Willow Series Premiere Review: A Slow Start, But A Faithful Revival

By Michileen Martin | Updated

willow premiere

To anyone alive when the film it’s based upon hit theaters, the wait for the 2-episode Willow series premiere has seemed far too long. The bad news is that until maybe around 35 minutes into the first episode, you may feel like you’re still waiting. The series starts off a little too slow and is overstuffed with new characters, but once you get past that first hump it feels and looks exactly like what anyone could possibly want from the follow-up to the Warwick Davis-led fantasy classic.

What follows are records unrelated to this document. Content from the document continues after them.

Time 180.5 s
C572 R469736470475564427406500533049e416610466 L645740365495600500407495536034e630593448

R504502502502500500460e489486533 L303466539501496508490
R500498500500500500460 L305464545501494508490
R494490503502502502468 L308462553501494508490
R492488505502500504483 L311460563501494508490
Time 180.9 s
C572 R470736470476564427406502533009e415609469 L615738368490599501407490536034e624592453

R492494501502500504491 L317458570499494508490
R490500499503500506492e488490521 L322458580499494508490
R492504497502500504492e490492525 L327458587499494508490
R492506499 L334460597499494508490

WILLOW SERIES PREMIERE REVIEW SCORE:
3.5robots

“The Gales” — the first episode in the Willow premiere — starts off as you’d expect with a tidy re-telling of the events of the 1988 film, and then we’re off to the modern day Tir Asleen which is ruled by Queen Sorsha (Joanne Walley), one of the heroes of the movie. The first half hour is a bit of a drag, with introductions to various new characters and their respective dramas. There’s Sorsha’s restless daughter Kit (Ruby Cruz), the fierce warrior Jade (Erin Kellyman), Sorsha’s womanizing son Airk (Dempsey Bryk), the timid Prince Graydon (Tony Revolori), the jealous but loyal Dove (Ellie Bamber), and the enigmatic prisoner Boorman (Amar Chadha-Patel).

willow premiere
From left to right: Amar Chadha-Patel, Ellie Bamber, Ruby Cruz, Warwick Davis, and Erin Kellyman in Willow

Star Wars sequel haters may understandably feel a bit of trauma rising while reading it, but Willow (Davis) himself takes a long time to make his entrance in the premiere (though thankfully he doesn’t immediately throw his wand away in the beginning of episode 2). While it isn’t a critical failure, I think it was a mistake to make fans wade through the new heroes’ backstories before rewarding us with Willow. Though, at the same time, with so many new characters in the mix it might not have been possible any other way.

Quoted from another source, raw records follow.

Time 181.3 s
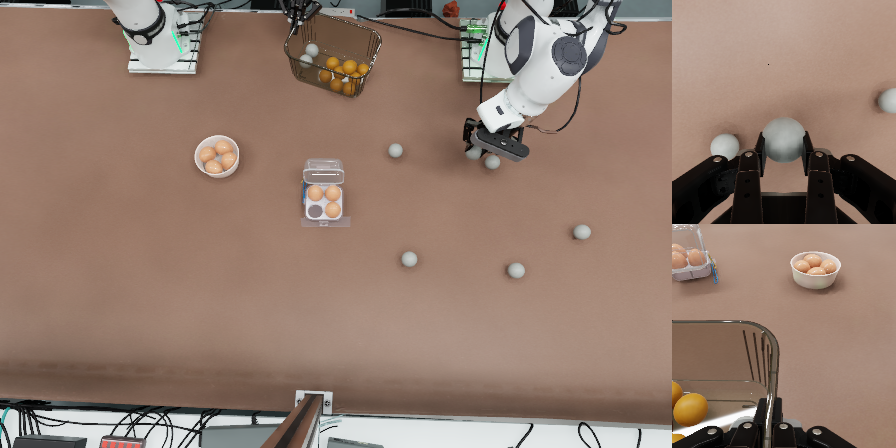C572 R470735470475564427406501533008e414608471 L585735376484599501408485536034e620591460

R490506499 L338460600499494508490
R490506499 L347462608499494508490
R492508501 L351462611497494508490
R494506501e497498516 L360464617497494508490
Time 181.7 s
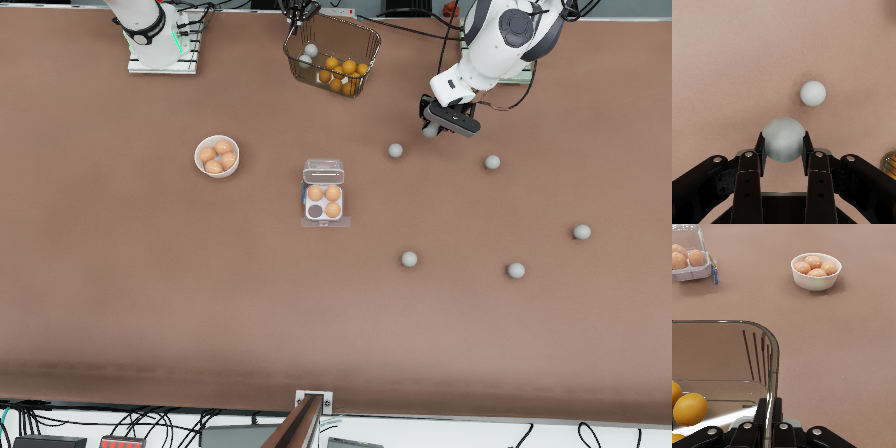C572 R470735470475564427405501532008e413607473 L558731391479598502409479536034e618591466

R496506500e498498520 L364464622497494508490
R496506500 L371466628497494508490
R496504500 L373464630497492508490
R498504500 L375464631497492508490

The Willow premiere is saved after the first half hour when Tir Asleen is attacked by a squad of horrifying villains whose design feels faithful to the world-building of the original film, while at the same managing to look like the bad guys could’ve been plucked right out of Elden Ring. Once the adventurers are all assembled and on their way in the second episode, “The High Aldwin,” their chemistry becomes easier to enjoy. Chadha-Patel is a particularly welcome addition as the sardonic and mysterious warrior Boorman.

One thing fans may feel split on is that the Willow you meet in the premiere is a much more haunted version of the hero we remember. Flashbacks reveal some shocking decisions on his part over the years. Not to mention that while Davis’s real life daughter Annabelle plays Willow’s grown daughter Mims (played by Dawn Downing in the 1988 movie), his son Ranon and wife Kiaya are conspicuously absent.

The action scenes are impressive and the production design of the Willow premiere is wonderfully faithful to the original; right down to the music. I am undecided about how I feel about the addition of modern music to the closing credits of each episode. It doesn’t ruin anything, but considering how much everything else feels like an echo of the 1988 film, things like a cover of Donovan’s “Hurdy Gurdy Man” are a little jarring.

Not to mention that while it’s perhaps little more than a pet peeve, with rare exceptions–such as 2001’s A Knight’s Tale when it’s the whole point of the thing–matching modern music with stories set in different time periods almost always pulls me out of the story.

val kilmer
Val Kilmer as Madmartigan in Willow (1988)

One thing the Willow premiere unfortunately fails to deal with is the fate of the charismatic swordsman Madmartigan, who Val Kilmer played in the film. We learn a little bit about his life after the movie, but not where he is now or if he’s alive. Episode 2 ends with a tease that next week’s chapter could give us the answer, and while it may be too soon to tell I feel like this is another big mistake.

The official word, as reported by E! Online, is that Kilmer could not appear in the Willow series, but in a post-No-Way-Home world any fan would feel like a fool to trust the official word. Considering that, and the fact that the Willow premiere treats his fate like a mystery, if the series doesn’t either definitively kill him off in the next episode or produce Kilmer himself, fans will have every reason to feel like they’ve been cheated. If there is no surprise Kilmer reveal on the way, it may have been a huge mistake to not kill his character off-screen in the very first episode.

In spite of a few stumbles, so far the Willow premiere shows enough promise to keep returning for at least a few more episodes.